3 Este tejido fue probablemente confeccionado en Siria, con lino hilado a mano, formando una pieza que medía entre 20 y 30 metros, de los que José de Arimatea compró solamente los que necesitó.

4 Aquellos que defienden que la Sábana Santa es una falsificación medieval no han conseguido, hasta la fecha presente, reproducir la supuesta “falsificación”, condición necesaria para hacer verosímil su tesis. Tampoco les ha sido posible explicar, de forma satisfactoria, qué técnica fue la empleada para estampar la imagen del Redentor en el sagrado tejido.

5 Existen numerosos estudios científicos sobre la Santa Síndone al alcance de cualquiera, entre ellos el libro de BarBeris, Bruno y Boccaletti, Massimo. Sindone – imagine su un crocifisso, editado este año en Milán por las ediciones Paulinas, en el que se basan algunas de las afirmaciones hechas en este artículo. También se puede consultar la página Web del STURP, www.shroudstory.com, un grupo de científicos que desde 1978 analiza el milagroso tejido bajo di-versas perspectivas.
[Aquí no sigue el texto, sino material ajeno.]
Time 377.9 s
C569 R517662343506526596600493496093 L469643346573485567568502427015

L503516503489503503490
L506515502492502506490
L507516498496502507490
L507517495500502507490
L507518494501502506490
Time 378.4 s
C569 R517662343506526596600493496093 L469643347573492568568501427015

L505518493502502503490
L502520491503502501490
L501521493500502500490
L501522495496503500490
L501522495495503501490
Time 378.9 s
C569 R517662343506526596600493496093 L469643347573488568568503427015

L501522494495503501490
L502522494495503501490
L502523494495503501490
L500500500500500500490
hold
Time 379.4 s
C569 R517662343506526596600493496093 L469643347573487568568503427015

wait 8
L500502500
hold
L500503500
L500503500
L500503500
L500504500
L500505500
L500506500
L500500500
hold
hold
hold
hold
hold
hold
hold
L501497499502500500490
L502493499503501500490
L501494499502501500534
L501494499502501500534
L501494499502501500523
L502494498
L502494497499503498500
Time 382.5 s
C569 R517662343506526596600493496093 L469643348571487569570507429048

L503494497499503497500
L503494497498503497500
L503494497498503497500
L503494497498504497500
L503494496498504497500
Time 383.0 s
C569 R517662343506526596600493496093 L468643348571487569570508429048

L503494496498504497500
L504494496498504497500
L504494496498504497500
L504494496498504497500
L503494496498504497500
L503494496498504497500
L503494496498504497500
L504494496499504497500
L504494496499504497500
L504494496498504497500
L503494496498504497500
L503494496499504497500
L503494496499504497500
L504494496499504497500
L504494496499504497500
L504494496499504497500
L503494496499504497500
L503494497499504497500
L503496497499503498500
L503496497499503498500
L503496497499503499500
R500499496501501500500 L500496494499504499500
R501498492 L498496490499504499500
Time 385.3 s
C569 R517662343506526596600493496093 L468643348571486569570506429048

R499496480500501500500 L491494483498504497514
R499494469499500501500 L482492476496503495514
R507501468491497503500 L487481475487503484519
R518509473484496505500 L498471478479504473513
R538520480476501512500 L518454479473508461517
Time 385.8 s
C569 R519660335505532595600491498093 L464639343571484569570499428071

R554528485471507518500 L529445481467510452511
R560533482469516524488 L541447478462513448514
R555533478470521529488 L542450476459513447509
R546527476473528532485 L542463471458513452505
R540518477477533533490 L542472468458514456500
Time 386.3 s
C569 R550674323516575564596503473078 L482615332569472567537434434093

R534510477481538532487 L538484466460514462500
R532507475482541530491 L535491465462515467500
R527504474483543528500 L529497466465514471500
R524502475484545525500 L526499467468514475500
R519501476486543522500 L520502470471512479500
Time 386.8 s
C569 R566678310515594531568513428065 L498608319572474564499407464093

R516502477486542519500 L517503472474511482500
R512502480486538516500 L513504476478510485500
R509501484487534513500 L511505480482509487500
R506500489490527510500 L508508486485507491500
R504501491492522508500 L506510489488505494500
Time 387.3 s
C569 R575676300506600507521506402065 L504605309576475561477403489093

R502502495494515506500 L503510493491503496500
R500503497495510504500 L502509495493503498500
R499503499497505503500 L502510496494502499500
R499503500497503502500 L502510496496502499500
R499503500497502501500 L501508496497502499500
6 Estando en casa de Caifás, “uno de los guardias allí presentes le dio una bofetada, diciéndole: ‘¿Así respondes al Sumo Sacerdote?’” (Jn 18, 22). Para algunos exegetas, el tiempo griego (ῥάπισμα) más que una bofetada quería indicar un golpe con un bastón o una vara, capaz de romper el tabique nasal.

7 Discurso de 2/6/2008. 8 Discurso de 2/5/2010.